1-Bu sağlık sorununu yaşadıktan sonraki dönemde psiko-biyoloji eğitimi aldığımda troid sorunlarının ardında çok fazla sayıda etmen olduğunu gördüm. Benim örneğimdeki soruna sebep olan konuyu bu sebeple belirtmedim çünkü bu sefer aynı hikayeye sahip olan herkes aynı sonucu alacağını düşünebilir. Bu altta yatan sebepler bazen topluca tek kişide bulunabilir, bazen sadece bir travma konuyu tetikler, bazen de genetik miras devrededir. Dolayısıyla her sorunda bu bu yüzdendir, şu şu yüzdendir, çalışmıyorsa sebebi budur gibi genelleme yapmamak gerekir.

2-Kısa süre içinde hızlıca kilo alma eğilimine girdiğinizde ilk gideceğiniz yer bir spor salonu değil de bir tıp doktoru olursa benim durumuma düşmemiş olursunuz. İlk önce bedeninizde herşeyin tıkıt tıkır çalışıp çalışmadığını, hormonlarınızda bir dengesizlik olup olmadığını kontrol ettirmelisiniz. Ondan sonra size uyan bir beslenme programı uygulayan profesyonellerden destek alabilirsiniz.

3-Bu vakada benim için tek seansın yeterli olmasının sebebi, benim hala ara ara kendi üzerimde çalışıyor olmamdır. Terapiye ihtiyaç duyduğumda başvurduğum, farklı alanlarda çalışan birçok terapistim var. Eğer hayatımda ilk defa terapi alsaydım, belki de tek seans yeterli olmayacak ve sebepleri araştırıp çalışmaya devam etmek gerekecekti.

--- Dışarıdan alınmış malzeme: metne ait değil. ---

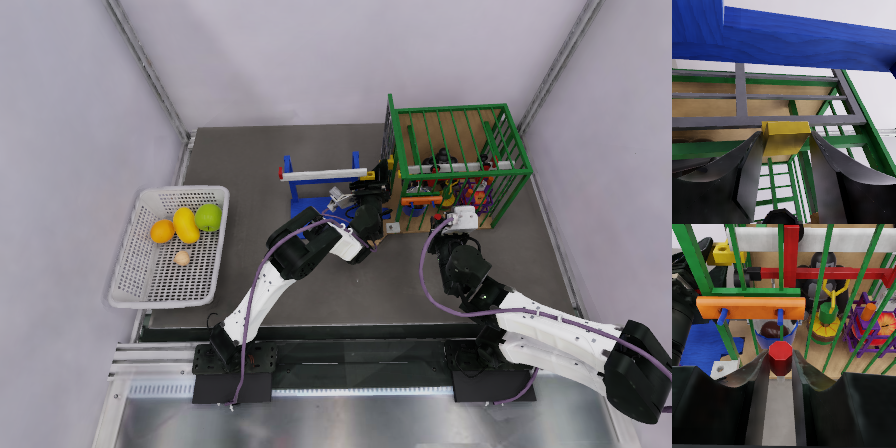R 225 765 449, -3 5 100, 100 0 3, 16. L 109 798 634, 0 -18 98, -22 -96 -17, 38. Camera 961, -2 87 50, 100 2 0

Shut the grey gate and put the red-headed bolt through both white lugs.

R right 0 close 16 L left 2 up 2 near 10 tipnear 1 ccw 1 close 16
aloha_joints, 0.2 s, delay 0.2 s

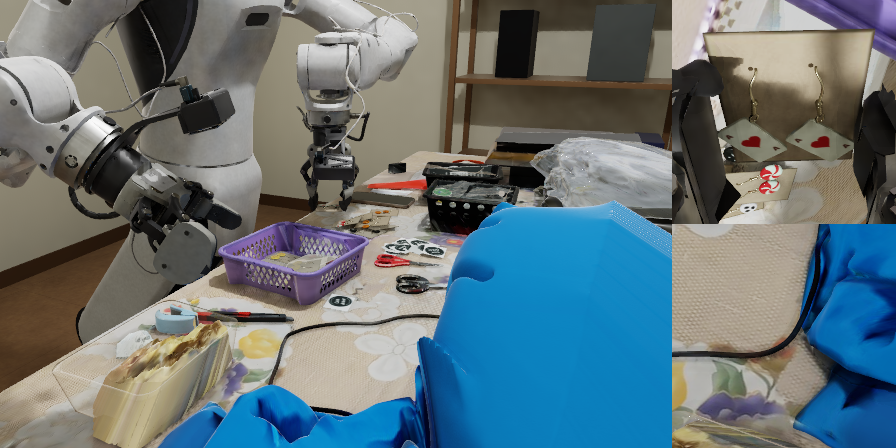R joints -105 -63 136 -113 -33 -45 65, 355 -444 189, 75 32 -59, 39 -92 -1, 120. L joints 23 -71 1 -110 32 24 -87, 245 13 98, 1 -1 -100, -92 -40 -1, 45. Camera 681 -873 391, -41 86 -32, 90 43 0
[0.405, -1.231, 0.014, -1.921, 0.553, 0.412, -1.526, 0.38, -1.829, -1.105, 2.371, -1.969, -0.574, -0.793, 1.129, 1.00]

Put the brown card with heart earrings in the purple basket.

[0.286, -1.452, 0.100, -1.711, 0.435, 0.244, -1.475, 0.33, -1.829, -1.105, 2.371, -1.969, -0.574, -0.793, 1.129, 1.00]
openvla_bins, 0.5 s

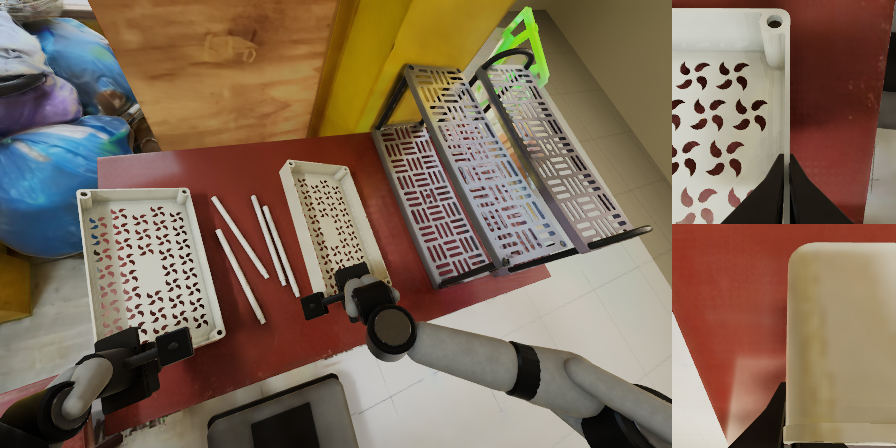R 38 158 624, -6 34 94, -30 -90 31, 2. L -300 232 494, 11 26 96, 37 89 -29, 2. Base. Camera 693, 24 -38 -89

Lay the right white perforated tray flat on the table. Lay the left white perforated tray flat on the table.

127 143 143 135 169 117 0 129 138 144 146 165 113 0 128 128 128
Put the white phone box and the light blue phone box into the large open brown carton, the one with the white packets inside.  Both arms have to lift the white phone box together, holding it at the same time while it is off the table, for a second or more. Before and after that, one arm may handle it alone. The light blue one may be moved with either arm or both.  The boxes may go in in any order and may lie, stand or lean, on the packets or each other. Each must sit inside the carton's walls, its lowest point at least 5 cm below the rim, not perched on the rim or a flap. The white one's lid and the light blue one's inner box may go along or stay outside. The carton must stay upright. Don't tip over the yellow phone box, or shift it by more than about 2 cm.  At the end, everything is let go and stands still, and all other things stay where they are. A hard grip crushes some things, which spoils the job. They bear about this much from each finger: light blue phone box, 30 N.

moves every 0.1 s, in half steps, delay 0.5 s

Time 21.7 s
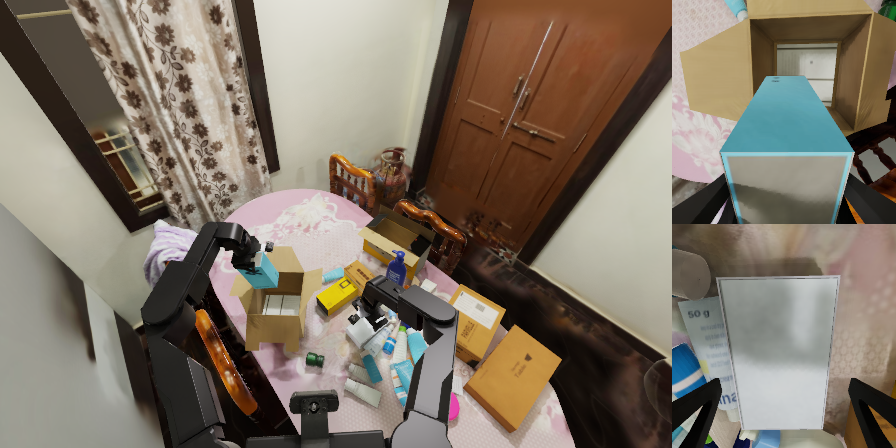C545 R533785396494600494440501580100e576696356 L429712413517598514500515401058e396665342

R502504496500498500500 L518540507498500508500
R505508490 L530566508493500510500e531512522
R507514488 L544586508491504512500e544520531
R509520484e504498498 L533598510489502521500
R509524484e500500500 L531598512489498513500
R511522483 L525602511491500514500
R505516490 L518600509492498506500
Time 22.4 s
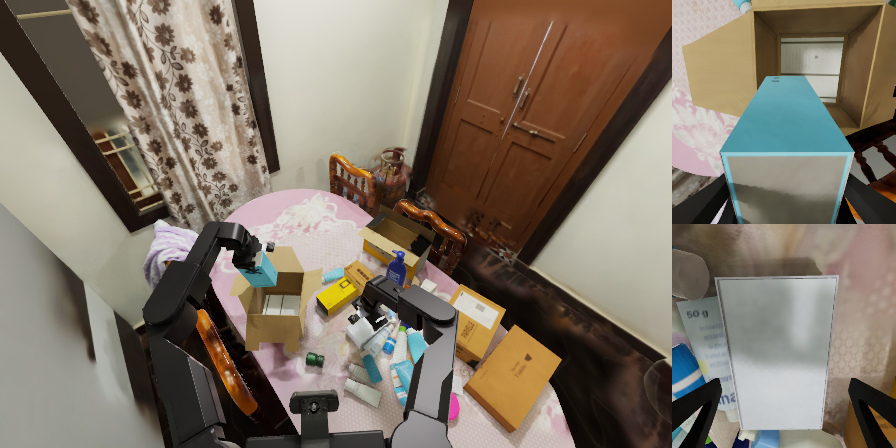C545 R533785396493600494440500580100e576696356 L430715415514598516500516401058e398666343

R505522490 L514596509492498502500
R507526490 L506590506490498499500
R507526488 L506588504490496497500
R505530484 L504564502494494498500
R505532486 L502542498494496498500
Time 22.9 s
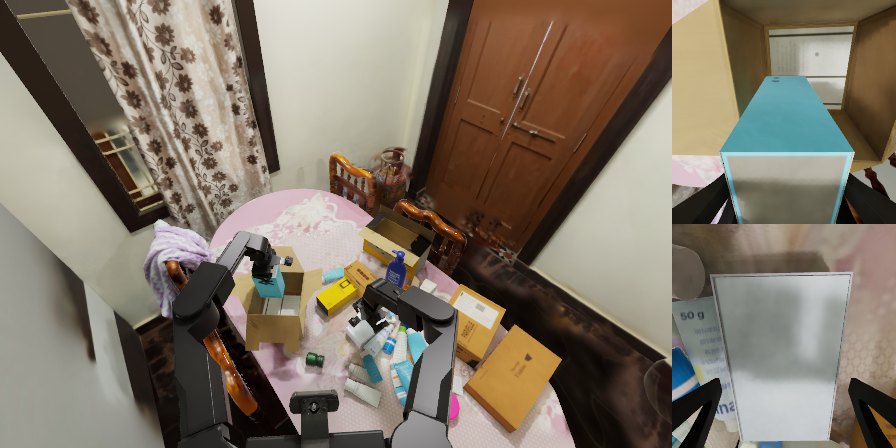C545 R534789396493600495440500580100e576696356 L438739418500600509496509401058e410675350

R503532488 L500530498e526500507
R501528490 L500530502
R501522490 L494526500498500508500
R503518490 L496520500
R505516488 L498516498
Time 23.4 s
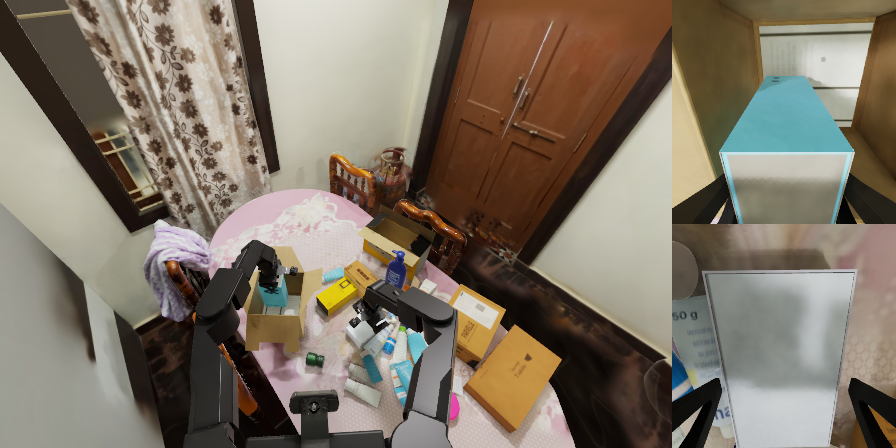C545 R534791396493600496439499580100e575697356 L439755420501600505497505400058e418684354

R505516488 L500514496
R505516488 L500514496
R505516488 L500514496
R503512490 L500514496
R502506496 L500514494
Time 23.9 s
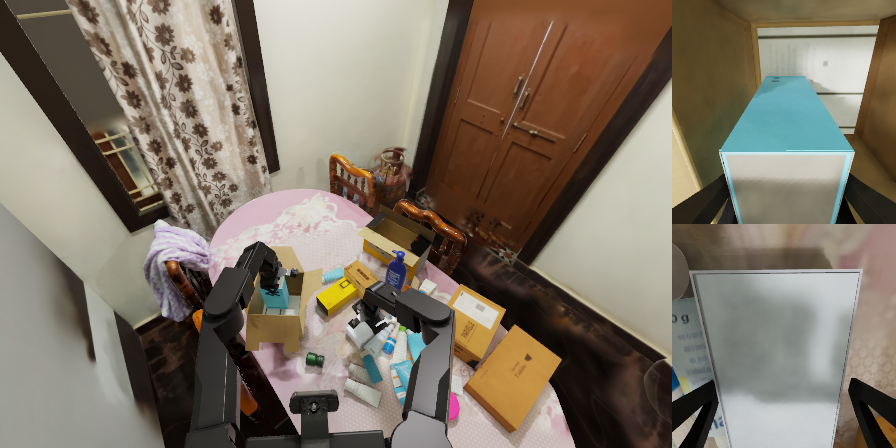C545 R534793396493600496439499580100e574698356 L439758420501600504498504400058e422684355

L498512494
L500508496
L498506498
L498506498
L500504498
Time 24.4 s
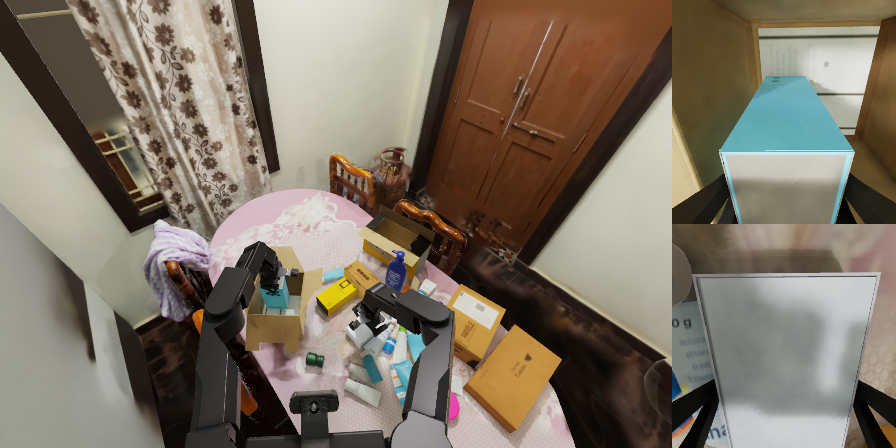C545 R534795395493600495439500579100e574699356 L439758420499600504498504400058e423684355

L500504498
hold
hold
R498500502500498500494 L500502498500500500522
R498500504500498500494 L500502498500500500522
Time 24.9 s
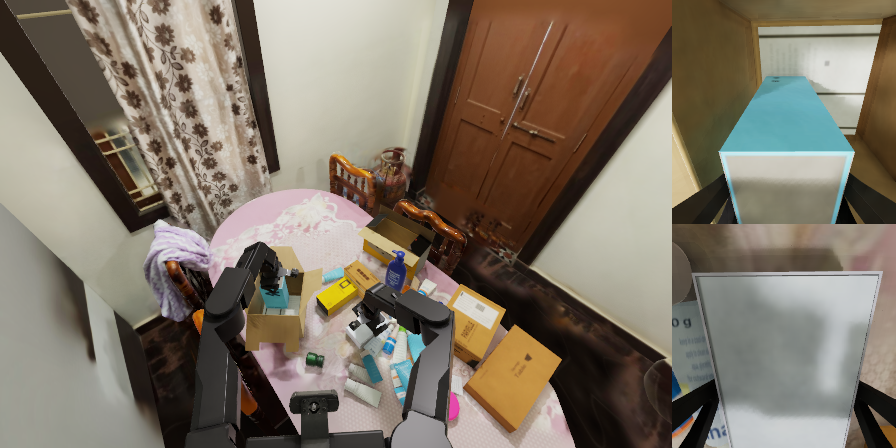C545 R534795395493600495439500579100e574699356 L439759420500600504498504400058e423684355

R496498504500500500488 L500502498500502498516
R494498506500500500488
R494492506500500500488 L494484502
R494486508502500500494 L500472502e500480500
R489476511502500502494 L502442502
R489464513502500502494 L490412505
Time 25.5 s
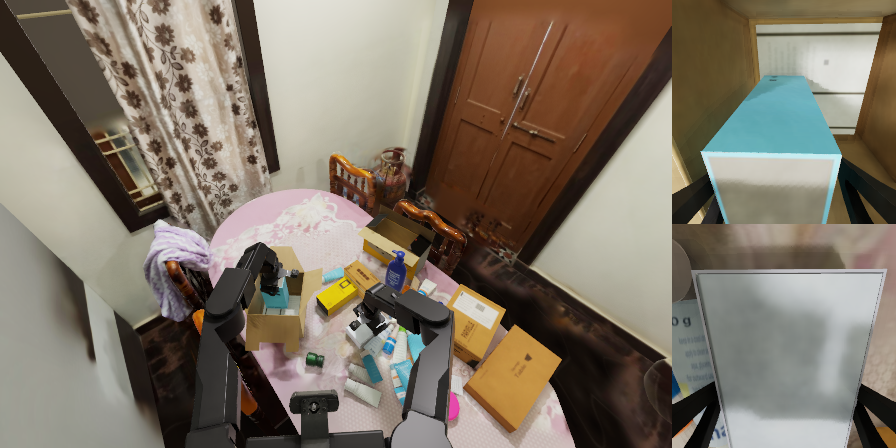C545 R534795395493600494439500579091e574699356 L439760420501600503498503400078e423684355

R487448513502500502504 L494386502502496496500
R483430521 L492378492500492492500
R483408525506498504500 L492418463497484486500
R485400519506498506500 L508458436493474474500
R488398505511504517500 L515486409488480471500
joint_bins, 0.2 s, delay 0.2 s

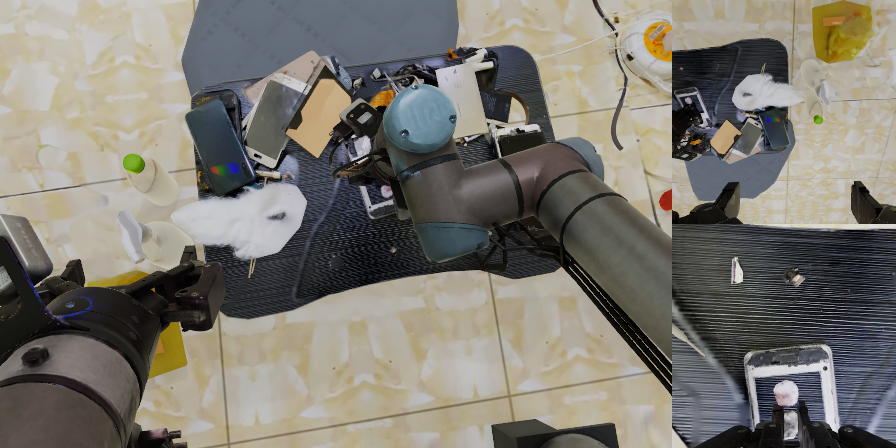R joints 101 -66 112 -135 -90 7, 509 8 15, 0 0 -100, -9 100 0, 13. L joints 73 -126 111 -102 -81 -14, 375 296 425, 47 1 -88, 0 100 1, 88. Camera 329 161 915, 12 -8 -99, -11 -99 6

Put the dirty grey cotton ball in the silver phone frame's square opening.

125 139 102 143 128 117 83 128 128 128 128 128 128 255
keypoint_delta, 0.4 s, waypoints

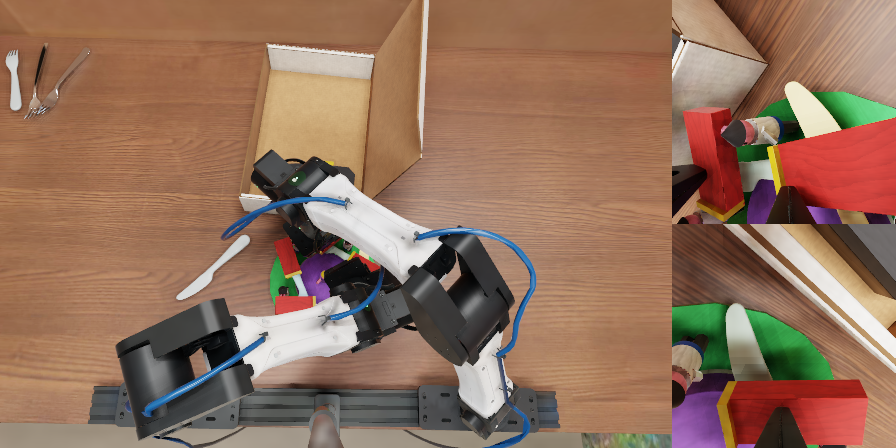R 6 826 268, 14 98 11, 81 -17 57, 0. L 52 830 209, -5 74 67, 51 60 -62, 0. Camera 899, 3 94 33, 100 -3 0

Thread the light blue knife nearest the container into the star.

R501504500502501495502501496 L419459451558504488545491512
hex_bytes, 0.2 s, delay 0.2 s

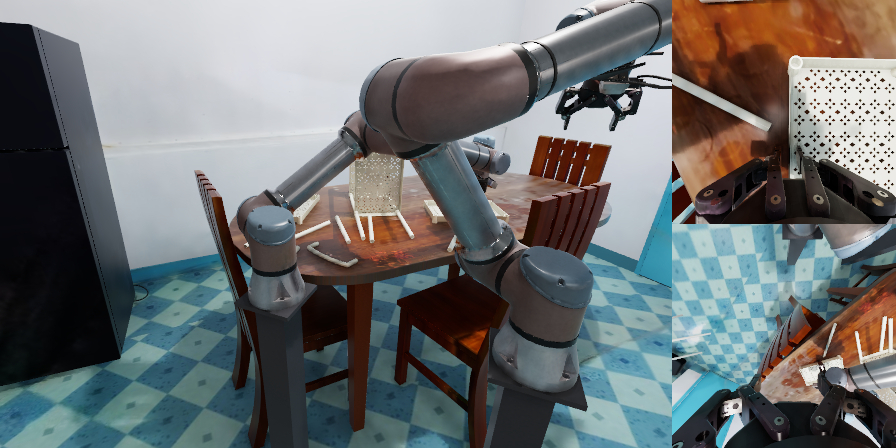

4-Kısa sürede sayıya yönelik hedefi olan ağır kilolu kişilere bunun bir süreç gerektirdiğini baştan açıklarım. Nasıl ki 50 kiloyu 1 ayda almadıysanız, kendinize de biraz zaman vermeniz gerekir. O yüzden dış görüntü veya sayı odaklı kişileri genelde almamaya çalışırım. Fakat, şunu da belirtmeliyim ki, seanslarda hiçbir zaman kilo odaklı çalışmadığımız halde, sorunlarını hallettikçe kilolarından da özgürleşen çok danışana rastladım. Eğer kilolarınız tıbbi sorunlara dayanmıyorsa, siz ruhsal açıdan hafifledikçe bedeniniz de bu duruma tepkisiz kalmıyor.

Bir diğer önemli detay ki bunu psiko-biyoloji eğitiminde de duymuştum: siz o kilolarla savaştığınızda hep aktif stres fazında kaldığınız için sonunda kazanan kilolar oluyor. Ama kilolu halinizle bile barış içindeyseniz ve kendinizi her halinizle kabul edip seviyorsanız, kilolar artık onları takıntı haline getirmediğiniz zaman hizmetini tamamlayıp kendiliğinden size veda edebiliyorlar. Yeter ki siz onların neye hizmet ettiğini görüp kabul etmeye açık olun.